The modern civilisation has glorified adventures for discovery of lands but what has gone in the name of educating the locals or establishing the footholds of Western powers on different continents is simply extermination of the native peoples there. Not only were the Red Indians reduced to a handful of specimens but black people from Africa were captured to use them as slaves. That is a despicable history of the ultimate maltreatment meted out to human beings.

What if such deadly tribal, racial, national and international conflicts and the mentality to subjugate others were foreign to people! Only one man stands out for his unwavering meditation to develop an insight into the purpose of human life. He is prince Sidhartha-turned Goutam Budhha. His attained what is called 'Bodhi Gyan' which does not seek paradise but helps realise the impermanence joy and sorrow. Thus one overcomes the pangs of sorrow and the cycle of mortal ties. Attainment of 'Nirvana' is a way of staying free from the many trappings of life.

In fact, the history of mankind has been a history of wars and invasions. Buddha alone could not turn the tide in favour of withdrawal from futile exercises of aggression that has become ingrained in human psyche unaware. War is not about mass annihilation only; it strangulates the humanity in a person. Had there been the sanity of realisation of the futility of war, this world could reorganise its wealth for far better purposes than developing weapons of mass destruction.


However civilised and advanced the human race may be, its basic instinct for establishing supremacy and promoting self-interests among groups, societies and nations is as primitive as before. The majority of human beings can be accused of bias for this or that mental narrowness. Even skin colour, gender and a lot more other differences are not recognised as the attributes of a particular people. Some frontline nations in the world are in no mood to end their eyeball-to-eyeball confrontations. They are also ready to wage proxy wars so that their enemies become weakened. Sometimes their subtle manoeuvring does not work well and they go for naked aggression as has happened in Vietnam, Afghanistan, Iraq, Sudan and elsewhere.

Not only has the hegemony of war psychosis but the socio-cultural variants of this exercise have also been presented as attractively as humanly possible, courtesy of the superior communication technology and the enormous investments to back such aggressive promotion. Modern devices, particularly smartphones are the potent weapon to advance the deleterious causes. Peoples not accustomed to inventing their own technologies to counter this, actually falls prey to the cheap and luring alien influences. They buy or borrow those for imitation of the modes of the lands of origin.

Thus the mental maps of people in the less developed and developing countries have imperceptibly been undergoing a sea-change. How the Artificial Intelligence (AI) will revolutionise human relations in the long run has already been a cause for serious concern. But by this time the phenomenal cultural transition has not been a subject of informed discourse in this part of the world. No doubt, people are enjoying the many advantages of the modern gadgets but at the same time they are paying a heavy price for the dissociation from their cultural mooring. Violence is one of the outputs of this cultural transition.

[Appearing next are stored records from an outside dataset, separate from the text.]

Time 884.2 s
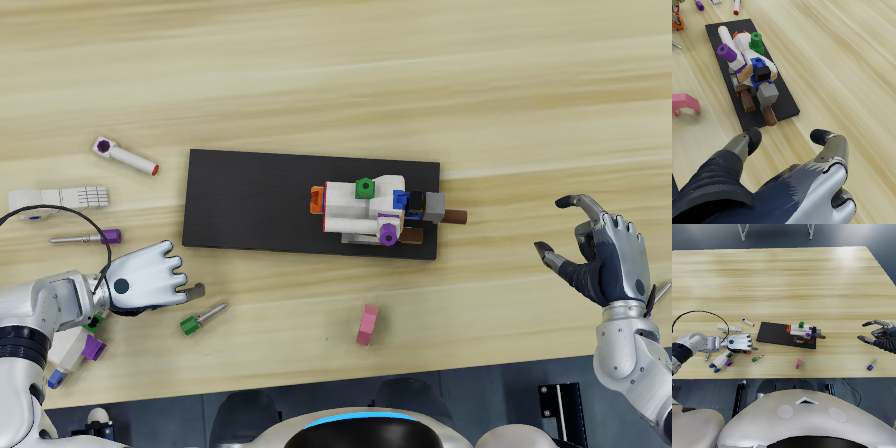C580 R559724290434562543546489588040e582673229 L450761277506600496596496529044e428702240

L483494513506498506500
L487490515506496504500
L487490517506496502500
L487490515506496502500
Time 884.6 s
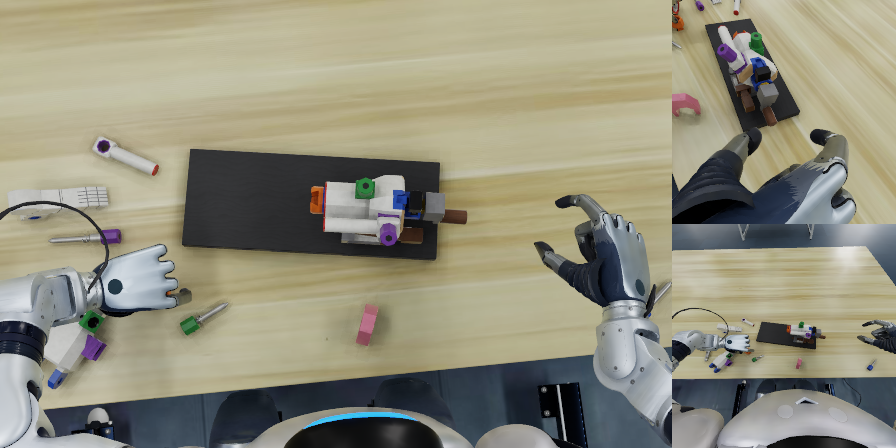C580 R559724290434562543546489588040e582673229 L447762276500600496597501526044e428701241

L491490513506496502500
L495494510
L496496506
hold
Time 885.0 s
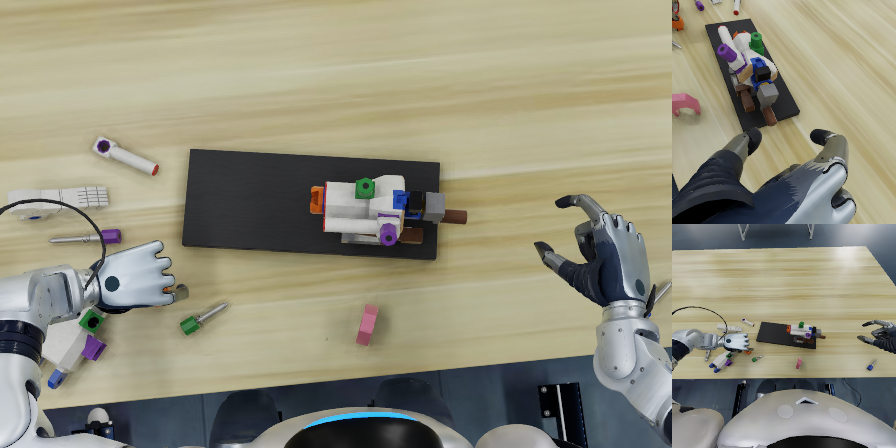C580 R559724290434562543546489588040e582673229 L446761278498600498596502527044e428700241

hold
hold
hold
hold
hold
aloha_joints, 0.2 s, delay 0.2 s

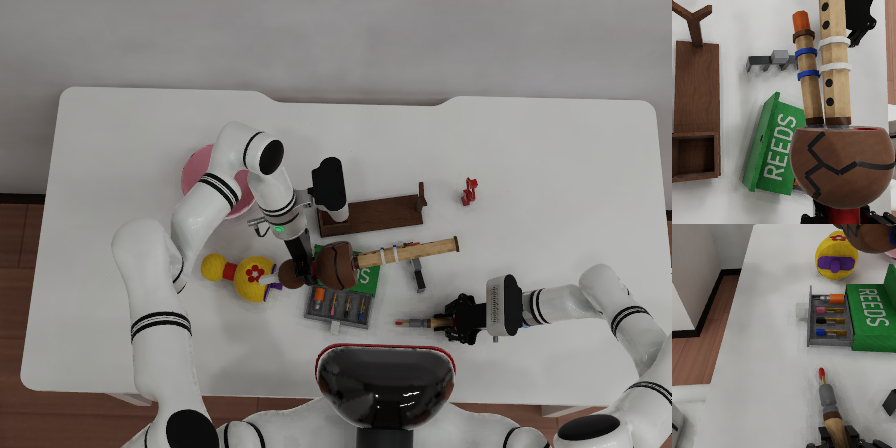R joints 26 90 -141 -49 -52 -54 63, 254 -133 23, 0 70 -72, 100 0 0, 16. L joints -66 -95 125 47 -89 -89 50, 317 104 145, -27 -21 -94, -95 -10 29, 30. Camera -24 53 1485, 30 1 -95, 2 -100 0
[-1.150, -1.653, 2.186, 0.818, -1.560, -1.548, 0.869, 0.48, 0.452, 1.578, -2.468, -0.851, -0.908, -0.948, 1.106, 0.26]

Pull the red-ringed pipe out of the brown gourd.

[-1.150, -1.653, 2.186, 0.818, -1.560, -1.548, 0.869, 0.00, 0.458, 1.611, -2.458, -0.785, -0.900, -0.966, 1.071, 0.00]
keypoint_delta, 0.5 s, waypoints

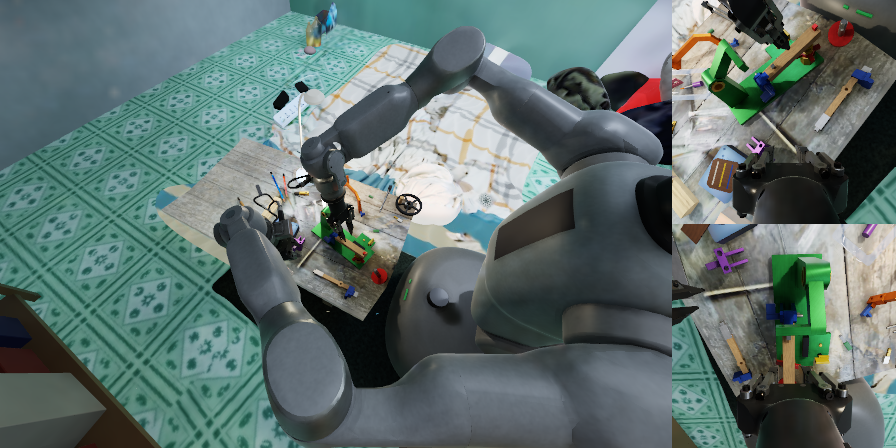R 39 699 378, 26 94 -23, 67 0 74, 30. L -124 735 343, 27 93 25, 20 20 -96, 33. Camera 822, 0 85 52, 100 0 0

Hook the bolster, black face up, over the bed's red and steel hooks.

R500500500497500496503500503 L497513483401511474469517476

Today few of the young generations are eager to take delight in the sparkling dew drops that hang from the blades of grass or paddy leaves. Although it is reassuring that some young boys and girls go extra lengths to protect street dogs or fix earthen pots on trees for nesting of birds. But they are a minority. Without the cultural awakening and book reading accompanied with developing passion for arts and culture of the soil, the mind will go distracted and distorted. Love for the motherland will not get consolidated unless comprehensive cultural pursuits become a norm for society.